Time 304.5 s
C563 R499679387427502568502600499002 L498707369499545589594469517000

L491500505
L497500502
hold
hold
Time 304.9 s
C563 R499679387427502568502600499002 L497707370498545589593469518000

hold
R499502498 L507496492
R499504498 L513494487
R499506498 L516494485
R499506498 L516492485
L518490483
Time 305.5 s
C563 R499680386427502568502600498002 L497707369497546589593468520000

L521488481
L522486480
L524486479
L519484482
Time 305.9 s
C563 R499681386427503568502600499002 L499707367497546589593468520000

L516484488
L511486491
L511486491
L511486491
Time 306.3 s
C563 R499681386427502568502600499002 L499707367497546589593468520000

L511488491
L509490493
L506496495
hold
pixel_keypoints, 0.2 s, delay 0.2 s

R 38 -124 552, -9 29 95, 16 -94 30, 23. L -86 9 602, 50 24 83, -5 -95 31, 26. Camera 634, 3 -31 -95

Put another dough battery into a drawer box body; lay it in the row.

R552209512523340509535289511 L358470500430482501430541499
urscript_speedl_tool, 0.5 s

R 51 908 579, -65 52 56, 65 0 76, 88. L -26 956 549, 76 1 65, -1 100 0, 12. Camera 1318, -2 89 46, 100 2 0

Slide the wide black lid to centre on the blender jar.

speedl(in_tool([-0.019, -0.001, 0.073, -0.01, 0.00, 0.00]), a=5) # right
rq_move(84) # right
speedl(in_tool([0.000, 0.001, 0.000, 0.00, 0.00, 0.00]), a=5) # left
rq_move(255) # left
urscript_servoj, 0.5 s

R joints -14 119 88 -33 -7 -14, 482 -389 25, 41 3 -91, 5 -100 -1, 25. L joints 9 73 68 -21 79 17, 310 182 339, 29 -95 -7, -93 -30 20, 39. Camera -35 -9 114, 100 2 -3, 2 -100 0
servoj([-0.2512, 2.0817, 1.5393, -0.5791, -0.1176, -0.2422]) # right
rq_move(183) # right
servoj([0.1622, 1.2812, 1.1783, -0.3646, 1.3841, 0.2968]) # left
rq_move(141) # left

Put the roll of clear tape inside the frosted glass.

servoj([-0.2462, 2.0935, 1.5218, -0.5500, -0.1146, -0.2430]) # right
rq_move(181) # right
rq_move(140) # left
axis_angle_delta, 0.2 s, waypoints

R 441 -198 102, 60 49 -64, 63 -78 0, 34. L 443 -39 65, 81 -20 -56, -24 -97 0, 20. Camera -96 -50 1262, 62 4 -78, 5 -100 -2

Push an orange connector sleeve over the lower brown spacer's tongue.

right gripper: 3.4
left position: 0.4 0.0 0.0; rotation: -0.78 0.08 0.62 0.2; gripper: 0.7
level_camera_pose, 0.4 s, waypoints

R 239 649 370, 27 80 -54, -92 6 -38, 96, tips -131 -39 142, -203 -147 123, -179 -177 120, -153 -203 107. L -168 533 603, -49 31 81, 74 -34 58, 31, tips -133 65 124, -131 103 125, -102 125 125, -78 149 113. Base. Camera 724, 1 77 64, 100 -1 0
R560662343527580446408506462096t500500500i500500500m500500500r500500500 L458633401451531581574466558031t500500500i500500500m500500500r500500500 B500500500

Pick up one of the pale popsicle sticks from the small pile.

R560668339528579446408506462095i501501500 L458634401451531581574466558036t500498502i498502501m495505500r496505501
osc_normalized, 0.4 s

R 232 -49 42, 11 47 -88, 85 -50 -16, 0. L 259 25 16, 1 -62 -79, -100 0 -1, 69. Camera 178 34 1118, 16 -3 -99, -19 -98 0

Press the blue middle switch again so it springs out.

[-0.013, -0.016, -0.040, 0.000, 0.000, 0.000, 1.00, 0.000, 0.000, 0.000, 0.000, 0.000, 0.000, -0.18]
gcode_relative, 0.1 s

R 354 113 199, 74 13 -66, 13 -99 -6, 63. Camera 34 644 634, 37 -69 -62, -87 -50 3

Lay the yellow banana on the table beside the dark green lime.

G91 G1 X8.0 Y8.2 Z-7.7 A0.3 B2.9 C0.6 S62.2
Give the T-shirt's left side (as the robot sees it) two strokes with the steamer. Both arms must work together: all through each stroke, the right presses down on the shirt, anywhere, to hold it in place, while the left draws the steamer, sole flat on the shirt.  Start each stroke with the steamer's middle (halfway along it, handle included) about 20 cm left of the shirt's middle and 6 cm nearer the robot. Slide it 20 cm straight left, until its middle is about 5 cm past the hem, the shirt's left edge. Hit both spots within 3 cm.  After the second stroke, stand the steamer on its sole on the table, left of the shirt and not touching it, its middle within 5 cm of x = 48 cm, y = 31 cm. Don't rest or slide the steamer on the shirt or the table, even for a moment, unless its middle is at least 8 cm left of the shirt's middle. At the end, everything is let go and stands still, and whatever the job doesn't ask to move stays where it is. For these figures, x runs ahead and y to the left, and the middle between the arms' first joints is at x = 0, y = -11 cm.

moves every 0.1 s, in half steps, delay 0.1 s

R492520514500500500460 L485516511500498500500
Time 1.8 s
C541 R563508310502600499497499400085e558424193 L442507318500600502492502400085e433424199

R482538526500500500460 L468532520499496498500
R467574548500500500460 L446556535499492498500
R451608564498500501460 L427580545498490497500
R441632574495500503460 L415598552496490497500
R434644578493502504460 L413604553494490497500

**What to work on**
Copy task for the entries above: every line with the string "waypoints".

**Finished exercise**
axis_angle_delta, 0.2 s, waypoints
level_camera_pose, 0.4 s, waypoints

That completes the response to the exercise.